Obama opponents on the right saw the prize as the Europeans giving the Bush administration a gratuitous poke in the eye rather than being an award to Obama (How, they declaimed, could a guy nine months in office and having done nothing get an award? Obviously, this is Bush bashing.)

Obama opponents in some peace and justice movements took it as premature – “Words aren’t enough; at least, wait ‘til he’s accomplished something for peace!”

Many seemed to worry that, if Obama has the Nobel Peace Prize now, he won’t have to work for it by actually getting out of Iraq, ending the U.S. war in Afghanistan, cobbling together a real Two State Solution between the Israelis and Palestinians, getting the Comprehensive Test Ban Treaty (CTBT) ratified, and passing a real Climate and Energy Security Act.  Historian Howard Zinn posed the inconvenient question:  how does a guy in command of two wars get a peace prize?

Intended or not, the Norwegians handed Obama a political hot potato, as well as a coveted international award.

I thought Obama handled that hot potato with poise and grace. My first thought was: “Good for him.
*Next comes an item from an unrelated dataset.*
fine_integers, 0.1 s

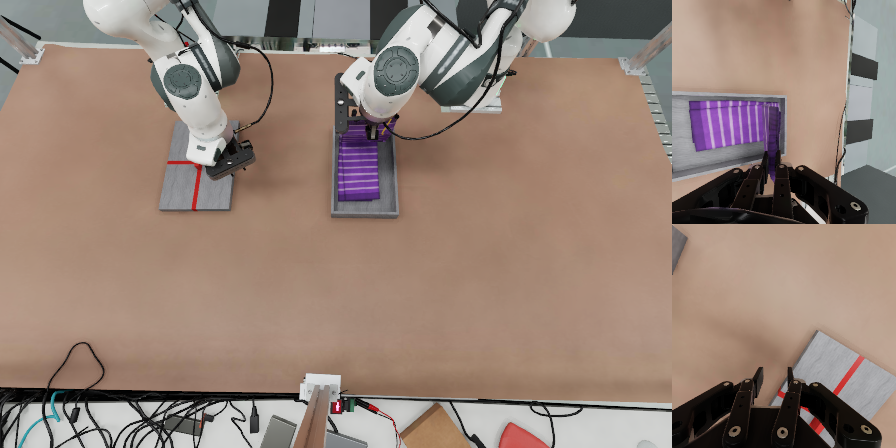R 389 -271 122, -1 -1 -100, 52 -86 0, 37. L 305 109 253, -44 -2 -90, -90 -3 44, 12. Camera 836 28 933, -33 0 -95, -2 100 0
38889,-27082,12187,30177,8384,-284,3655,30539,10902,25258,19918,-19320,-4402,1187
He accepted the prize not as an honor for accomplishments but as a call to action to build a new world for peace with justice.”  He didn’t seek the award, but he’ll try to use it for goals he’s set out.  Those goals include a world without nuclear weapons, and ratification of the CTBT is the next step on the way to that goal.  FCNL is hard at work for CTBT ratification.

On second thought, I wondered whether we U.S.-Americans are the ones who are “tone deaf” and “naïve.”  Were we able to hear the message from Norway?  No, we’re too busy expounding our off-the-cuff opinions to take time to listen, and, besides, who cares what those herring eating Norgies think?!

Actually, we in the Religious Society of Friends (Quakers) care.  In 1947, the Norwegians honored the war relief work of all Quakers, saying “It is through silent assistance from the nameless to the nameless that they have worked to promote the fraternity between nations cited in the will of Alfred Nobel.”  The Friends Service Council (London) and the American Friends Service Committee (Philadelphia) accepted that Nobel Peace Prize on behalf of all Friends.  As a recipient of the award, Friends have nominated others for the prize ever since.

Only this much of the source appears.